Images released by the companies depict the Agile Tanker as equipped with a lightweight refuelling boom installed beneath its aft fuselage, just forward of the rear cargo ramp.
While a boom development marks a new technology activity for L3Harris, Martin notes: “We look to be a trusted disrupter in the industry. We do a lot of very challenging projects. We have very strong aero and structural engineering [skills].”
Other enhancements are to include US-specific systems and “resilient communications supporting JADC2 [joint all domain command and control] requirements”, L3Harris says. It would conduct aircraft modification and mission equipment installation work at its facility in Waco, Texas.
The USAF already operates Lockheed Martin C-130J-variant tactical transports as combat tankers, but she notes that the KC-390 was developed from the outset to perform both airlift and in-flight refuelling duties, and will have a greater fuel offload than a Hercules in Agile Tanker guise.
“It also from the start has been designed with interconnectivity with other platforms and an open architecture and connectivity,” Martin notes.

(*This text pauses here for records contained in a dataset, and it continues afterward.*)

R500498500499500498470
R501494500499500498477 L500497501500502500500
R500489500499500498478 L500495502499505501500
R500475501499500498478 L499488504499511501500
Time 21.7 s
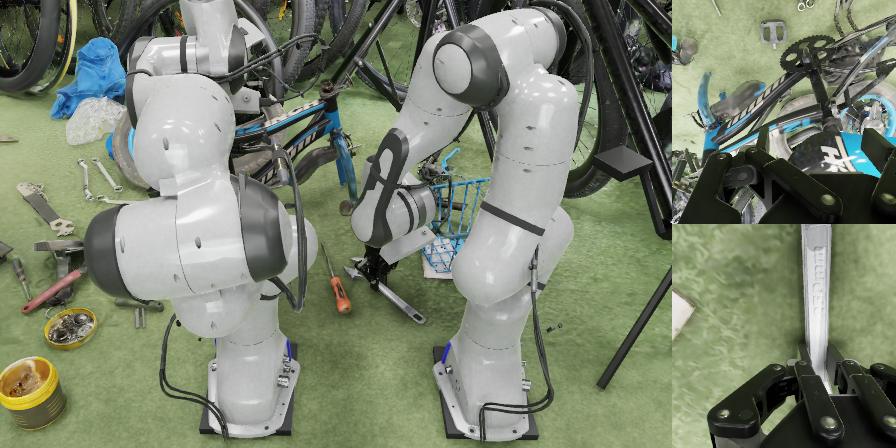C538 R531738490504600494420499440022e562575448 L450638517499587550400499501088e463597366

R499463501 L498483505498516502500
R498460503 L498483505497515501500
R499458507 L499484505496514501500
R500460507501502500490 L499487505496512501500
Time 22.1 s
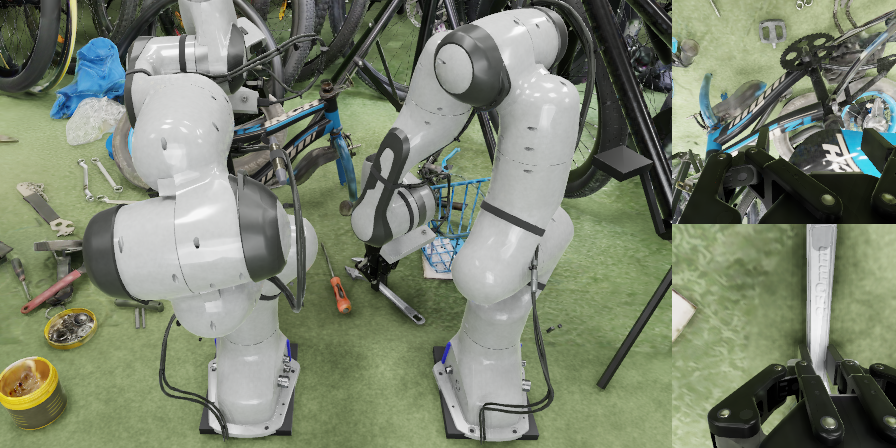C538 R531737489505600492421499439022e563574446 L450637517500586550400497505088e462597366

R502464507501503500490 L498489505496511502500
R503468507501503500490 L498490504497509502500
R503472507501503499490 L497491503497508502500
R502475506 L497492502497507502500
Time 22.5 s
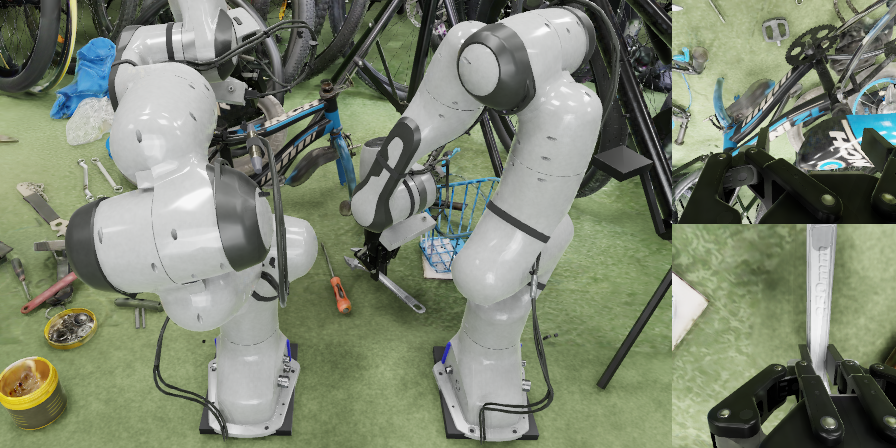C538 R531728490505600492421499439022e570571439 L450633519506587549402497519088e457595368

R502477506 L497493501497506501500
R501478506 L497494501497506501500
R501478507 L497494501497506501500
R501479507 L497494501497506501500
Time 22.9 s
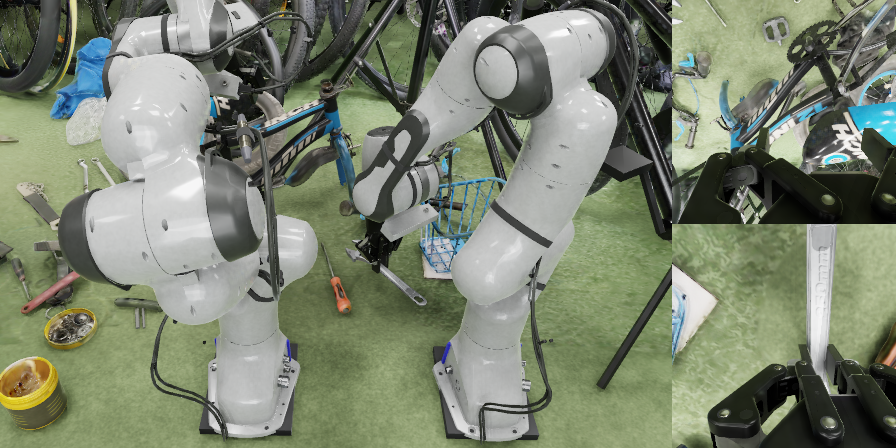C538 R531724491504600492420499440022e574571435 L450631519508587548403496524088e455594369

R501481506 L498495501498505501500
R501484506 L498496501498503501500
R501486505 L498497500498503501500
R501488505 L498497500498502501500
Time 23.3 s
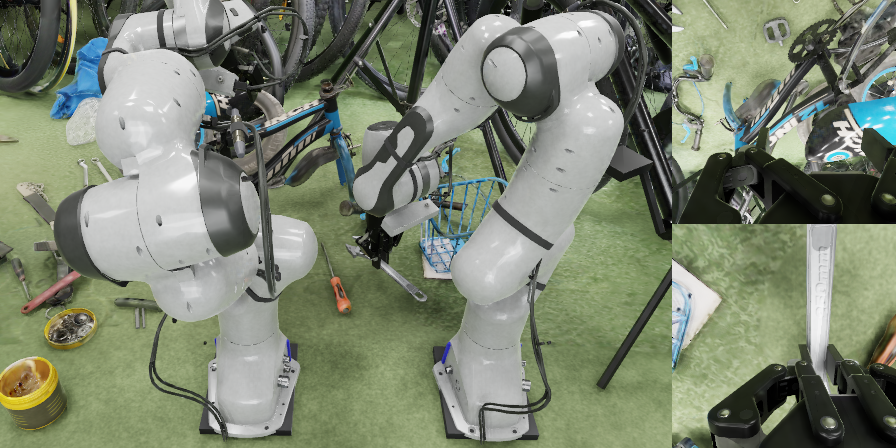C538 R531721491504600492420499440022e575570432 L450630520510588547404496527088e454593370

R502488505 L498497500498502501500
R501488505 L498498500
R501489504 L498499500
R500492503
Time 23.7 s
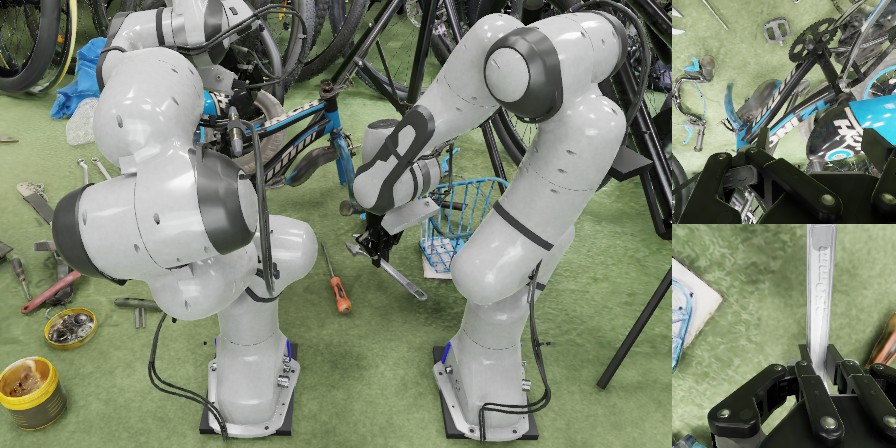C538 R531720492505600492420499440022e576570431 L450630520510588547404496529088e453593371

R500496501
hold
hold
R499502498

“By combining L3Harris’ experience as an aircraft missionisation prime with Embraer’s state-of-the-art KC-390 Millennium platform, both companies are ready to provide the next generation of tanker solutions for the Department of Defense and the US Air Force,” the US prime said when their collaboration was announced.
“Things are moving well, and we have the right partner,” Embraer chief executive Francisco Gomes Neto told FlightGlobal earlier this year. “If we succeed to sell a reasonable volume to the USAF, we would consider to do some assembly and production in the US, together with L3.”